Neben regelbasierten Filtermöglichkeiten auf der Basis von Internet-Adressen und -Applikationen (IP-Port und Anwendung) bietet AtGuard zusätzliche Filtermöglichkeiten für das Browsen im World Wide Web wie etwa Werbe-, Cookie- oder HTTP-Referer-Filter. Auch die Möglichkeit, die Ausführung aktiver Inhalte wie Scripting, Java, ActiveX und Popup-Fenster zu unterbinden, ist sicherheitstechnisch von hohem Interesse. Die Filtererstellung wird durch interaktive Assistenen erleichtert.
AtGuard unterstützt selbslernend den Aufbau eines nach den Bedürfnissen des Benutzers "maßgeschneiderten" Firewalls durch eine dialoggeführte Regelerstellung, die automatisch beim Versuch eines Verbindungsaufbaus aus dem Netz aktiviert werden kann. Solche Regeln können für die gerade aktive Anwendung, für bestimmte Kommunikationspartner und Ports oder generell systemweit gelten.

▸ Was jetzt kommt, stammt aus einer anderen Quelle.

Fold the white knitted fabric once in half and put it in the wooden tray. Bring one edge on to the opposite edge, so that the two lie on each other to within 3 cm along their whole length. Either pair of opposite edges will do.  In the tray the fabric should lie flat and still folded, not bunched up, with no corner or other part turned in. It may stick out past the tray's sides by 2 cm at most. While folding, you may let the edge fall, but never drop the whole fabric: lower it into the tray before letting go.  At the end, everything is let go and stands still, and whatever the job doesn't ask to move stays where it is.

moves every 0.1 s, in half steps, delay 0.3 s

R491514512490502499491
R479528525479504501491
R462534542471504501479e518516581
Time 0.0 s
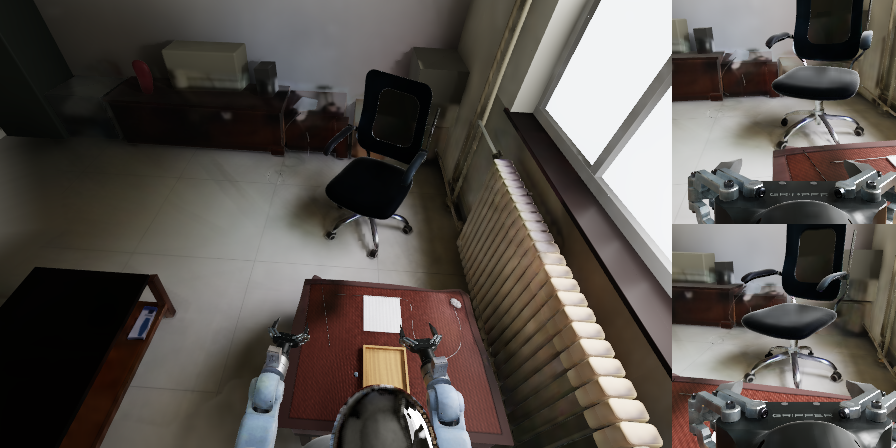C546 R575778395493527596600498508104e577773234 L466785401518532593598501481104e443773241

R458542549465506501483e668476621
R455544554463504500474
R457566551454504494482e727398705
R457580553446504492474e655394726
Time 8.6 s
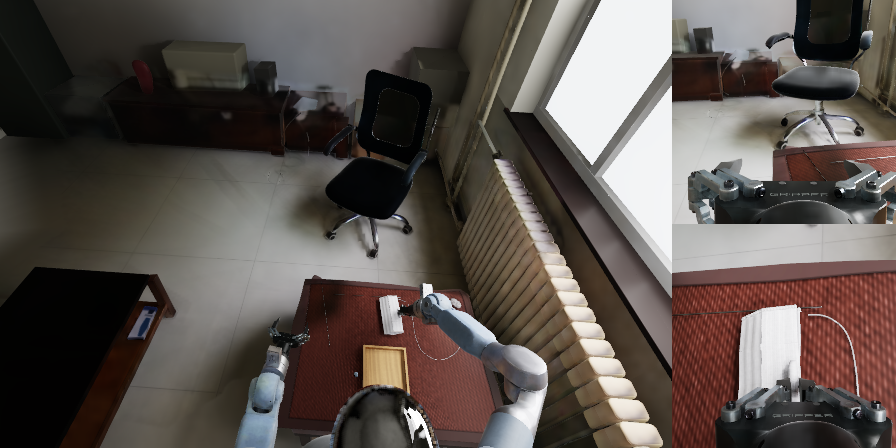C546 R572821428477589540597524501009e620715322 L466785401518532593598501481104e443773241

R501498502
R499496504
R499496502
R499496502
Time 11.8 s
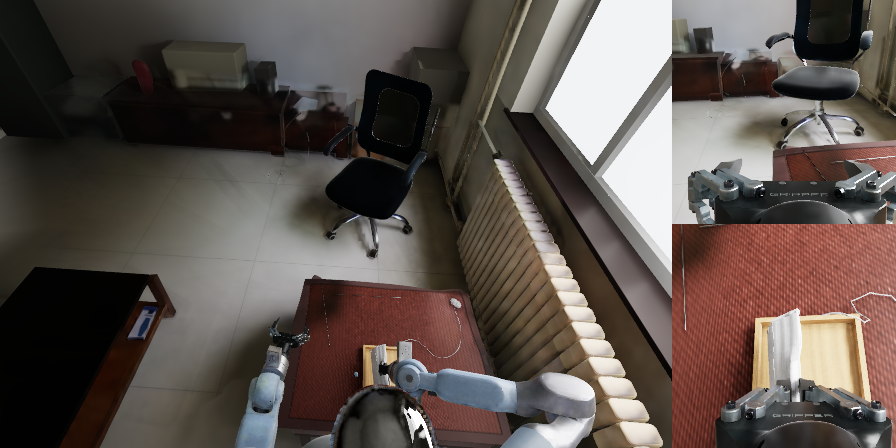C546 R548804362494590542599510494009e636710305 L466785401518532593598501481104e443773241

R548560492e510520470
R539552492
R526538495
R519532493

Neben einem "Dashboard", das die Netzwerk- und Filteraktivitäten von AtGuard im Stile einer Taskleiste "gedocked" oder als normales Fenster anzeigt, werden konfigurierbare Ereignis-Logs und anwendungsspezifische IP-Statistiken der Netzzugriffe erstellt.

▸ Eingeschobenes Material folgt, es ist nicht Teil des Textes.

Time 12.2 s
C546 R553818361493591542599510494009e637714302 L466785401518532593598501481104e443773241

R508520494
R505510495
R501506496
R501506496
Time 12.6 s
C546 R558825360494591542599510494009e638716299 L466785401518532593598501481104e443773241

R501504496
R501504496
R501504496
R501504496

Eine detaillierte Beschreibung der Funktionen von AtGuard und ausführliche Konfigurationshinweise für den Betrieb im JuNet sowie allgemeine Hinweise zur Sicherheit von Windows-PCs sind (auch als .pdf) unter http://www.fz-juelich.de/zam/net/security/meissbu zu finden.
Der originale Installationskit, der früher direkt vom Server des Herstellers WRQ heruntergeladen werden konnte, steht nicht mehr zur Verfügung. Die zugrunde liegende AtGuard-Technologie wurde an die Firma Symantec verkauft, die diese möglicherweise in Zukunft als neues Produkt anbieten wird. Deshalb ist AtGuard derzeit im Handel nicht mehr erhältlich. Das ZAM hat jedoch für das Forschungszentrum noch eine größere Zahl von Lizenzen gekauft und stellt die letzte beim Hersteller verfügbare Version V3.22 auf dem ZEL-Server unter
zum Download durch die berechtigten PC-Verantwortlichen zur Verfügung.

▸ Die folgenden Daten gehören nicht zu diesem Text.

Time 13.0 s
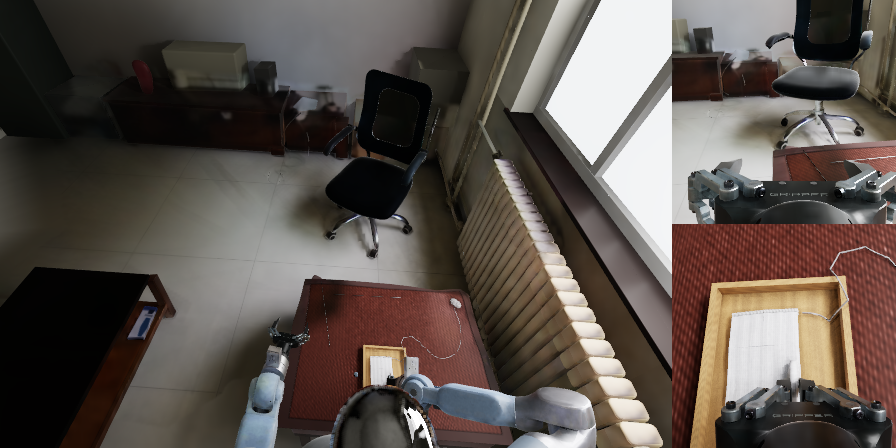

Den aktuellen Kit oder benötigte Updates von \\zelcds\atguard auf C:\Temp herunterladen. Das Readme.txt enthält noch einige aktuelle Hinweise zur Distribution und Installation. Die Versionen atgdxxxu.exe sind Updates und können nur ausgehend von ATGD310.EXE nacheinander installiert werden, ATGD322.EXE ist die aktuelle Version für eine Neuinstallation. Alle auf zelcds liegenden Softwarekits sind bereits lizenziert und dürfen nur für dienstliche Zwecke innerhalb des Forschungszentrums kopiert werden.
atgd3xx.exe ausführen
.. Installation von AtGuard V3.1
Next - Yes
Installationspfad C:\Programme\Atguard
Next
Program Folders: AtGuard
Next - NextYes, I want to restart my computer now: Finish oder ggf. Einspielen des nächsten Updates.
Reboot
Nach dem Reboot steht AtGuard als Applikation allen Benutzern des PCs mit einer eigenen Programmgruppe,

einem Icon in der Taskleiste
und einem am oberen Bildrand gedockten oder mit der Maus frei beweglichen
"Dashboard"
zur Verfügung.
Die Funktionen der neu errichteten Programmgruppe "AtGuard" sind durch durch
Doppelklicken der Icons der Programmgruppe, durch Klicken des Icons
in der Taskleiste oder durch Öffnen eines Pulldown-Menüs
im Dashboard unter
verfügbar. Hier können auch die
Einstellungen für den automatischen Start, für die Anzeige von Icon und/oder Dashboard
sowie für den Paßwortschutz der Konfiguration vorgenommen werden.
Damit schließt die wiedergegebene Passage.